Why You Should Care, Even If You Do Not Spend Friday Nights Ranking Interneurons
If this line of work keeps holding up, it could help explain why some brains switch states smoothly and others get stuck. That matters for cognitive flexibility, psychiatric disorders, and eventually brain stimulation. In principle, if you know which regions operate on slower or faster internal clocks, you may get better at predicting where to nudge the system and when. Think less "zap random cortex and hope for the best," more "target the part of the network that actually runs the tempo."
That said, the paper is not a final boss battle victory screen. The model still depends on tractography, which is useful but imperfect. It validates against fMRI, which is powerful but temporally blunt compared with electrophysiology. And the control setup still uses many more regions than a real stimulation device would target. So no, nobody has built a remote control for consciousness.
Still, this is a sharp piece of work. It takes a vague intuition - different brain regions run on different clocks - and turns it into a quantitative framework tied to structure, dynamics, and behavior. In math terms, it is a proof of concept that the brain's timing is not noise around the edges. It is part of the design.
References
Kim JZ, Betzel RF, Beyh A, et al. Inferring intrinsic neural timescales using optimal control theory. Nature Communications. 2025;16:article pending in PubMed record. DOI: 10.1038/s41467-025-66542-w. PubMed: PMID 41298426.
Parkes L, Kim JZ, Stiso J, et al. A network control theory pipeline for studying the dynamics of the structural connectome. Nature Protocols. 2024;19(12):3721-3749. DOI: 10.1038/s41596-024-01023-w. PubMed: PMID 39075309.
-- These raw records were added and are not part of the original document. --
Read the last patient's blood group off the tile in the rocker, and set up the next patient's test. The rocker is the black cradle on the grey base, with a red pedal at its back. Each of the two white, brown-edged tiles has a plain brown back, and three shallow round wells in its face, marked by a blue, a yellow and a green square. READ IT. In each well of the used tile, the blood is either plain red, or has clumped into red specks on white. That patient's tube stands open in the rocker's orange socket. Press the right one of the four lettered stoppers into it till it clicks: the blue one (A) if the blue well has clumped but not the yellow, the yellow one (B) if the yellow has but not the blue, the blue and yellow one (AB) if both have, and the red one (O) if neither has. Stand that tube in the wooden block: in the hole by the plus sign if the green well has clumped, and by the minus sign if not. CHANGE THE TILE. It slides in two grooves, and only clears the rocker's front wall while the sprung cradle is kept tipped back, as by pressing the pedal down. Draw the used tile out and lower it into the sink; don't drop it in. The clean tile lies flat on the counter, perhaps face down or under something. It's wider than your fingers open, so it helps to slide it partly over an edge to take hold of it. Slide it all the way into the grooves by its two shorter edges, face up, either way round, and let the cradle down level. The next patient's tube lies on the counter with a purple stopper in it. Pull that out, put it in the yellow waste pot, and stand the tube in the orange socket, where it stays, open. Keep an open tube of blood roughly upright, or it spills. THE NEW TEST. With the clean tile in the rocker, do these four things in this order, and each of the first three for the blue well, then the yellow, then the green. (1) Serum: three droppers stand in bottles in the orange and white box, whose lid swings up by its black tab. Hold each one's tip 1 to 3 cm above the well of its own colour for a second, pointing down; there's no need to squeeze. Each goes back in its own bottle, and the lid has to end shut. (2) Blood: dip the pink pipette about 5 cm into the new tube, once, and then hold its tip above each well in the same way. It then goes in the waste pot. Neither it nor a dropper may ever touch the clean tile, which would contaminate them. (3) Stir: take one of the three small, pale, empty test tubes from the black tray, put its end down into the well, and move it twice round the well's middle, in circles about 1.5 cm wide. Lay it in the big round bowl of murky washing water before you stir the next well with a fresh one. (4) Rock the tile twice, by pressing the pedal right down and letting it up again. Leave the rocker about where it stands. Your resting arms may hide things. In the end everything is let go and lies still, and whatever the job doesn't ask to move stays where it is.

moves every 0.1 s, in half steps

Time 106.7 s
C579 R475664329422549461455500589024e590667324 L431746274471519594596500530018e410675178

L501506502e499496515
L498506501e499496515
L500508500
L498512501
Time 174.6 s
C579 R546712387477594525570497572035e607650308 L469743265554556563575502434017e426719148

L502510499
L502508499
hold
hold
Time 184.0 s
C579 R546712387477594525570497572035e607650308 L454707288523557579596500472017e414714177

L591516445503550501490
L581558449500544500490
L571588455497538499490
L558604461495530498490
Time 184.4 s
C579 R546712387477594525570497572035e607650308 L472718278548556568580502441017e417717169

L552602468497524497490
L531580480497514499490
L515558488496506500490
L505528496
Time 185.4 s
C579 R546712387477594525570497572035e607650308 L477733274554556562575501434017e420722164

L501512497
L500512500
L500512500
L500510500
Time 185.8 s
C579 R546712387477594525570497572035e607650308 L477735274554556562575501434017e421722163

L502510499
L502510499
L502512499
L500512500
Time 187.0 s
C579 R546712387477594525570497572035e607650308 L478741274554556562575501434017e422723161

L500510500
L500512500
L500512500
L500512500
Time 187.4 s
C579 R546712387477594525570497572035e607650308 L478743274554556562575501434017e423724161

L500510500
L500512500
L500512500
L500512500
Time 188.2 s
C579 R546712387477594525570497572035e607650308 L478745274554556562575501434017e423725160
Manea AMG, Maisson DJ-N, Voloh B, et al. Neural timescales reflect behavioral demands in freely moving rhesus macaques. Nature Communications. 2024;15(1):2151. DOI: 10.1038/s41467-024-46488-1. PubMed: PMID 38461167. PMCID: PMC10925022.
Ibanez A, Northoff G. Intrinsic timescales and predictive allostatic interoception in brain health and disease. Neuroscience and Biobehavioral Reviews. 2024;157:105510. DOI: 10.1016/j.neubiorev.2023.105510. PubMed: PMID 38104789.
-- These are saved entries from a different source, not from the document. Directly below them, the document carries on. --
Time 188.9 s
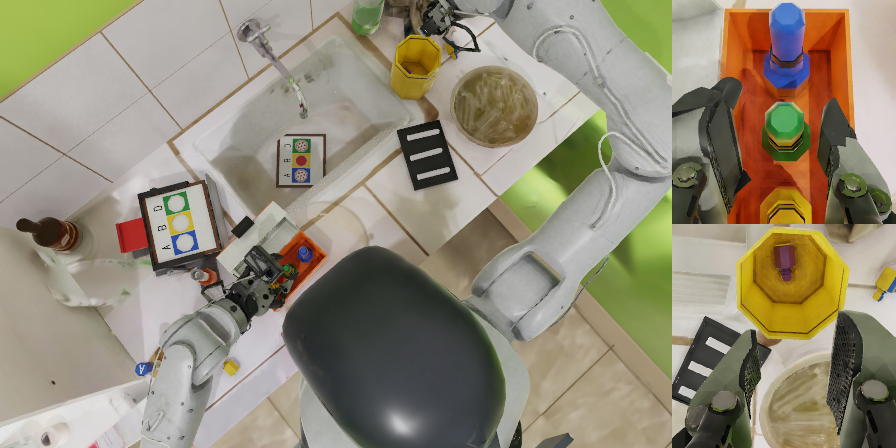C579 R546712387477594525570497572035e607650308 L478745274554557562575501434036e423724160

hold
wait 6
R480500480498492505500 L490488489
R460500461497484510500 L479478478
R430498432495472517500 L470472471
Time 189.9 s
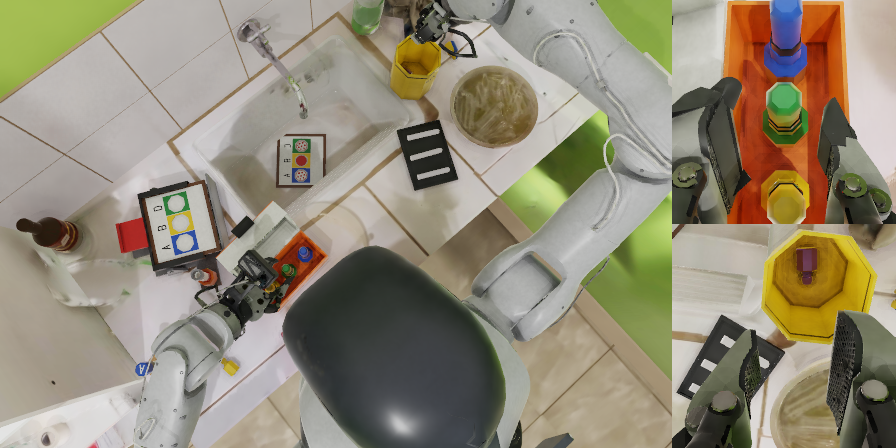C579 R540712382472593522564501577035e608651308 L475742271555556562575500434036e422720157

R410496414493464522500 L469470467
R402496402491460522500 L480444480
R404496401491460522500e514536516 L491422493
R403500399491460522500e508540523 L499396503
Cao Y, Gross J, Kayser C, et al. Multi-timescale neural dynamics for multisensory integration. Nature Reviews Neuroscience. 2024;25:625-642. DOI: 10.1038/s41583-024-00845-7.
Spitmaan M, Seo H, Lee D, Soltani A. Multiple timescales of neural dynamics and integration of task-relevant signals across cortex. Proceedings of the National Academy of Sciences of the United States of America. 2020;117(36):22522-22531. DOI: 10.1073/pnas.2005993117. PubMed: PMID 32839338. PMCID: PMC7486728.
Disclaimer: The image accompanying this article is for illustrative purposes only and does not depict actual experimental results, data, or biological mechanisms.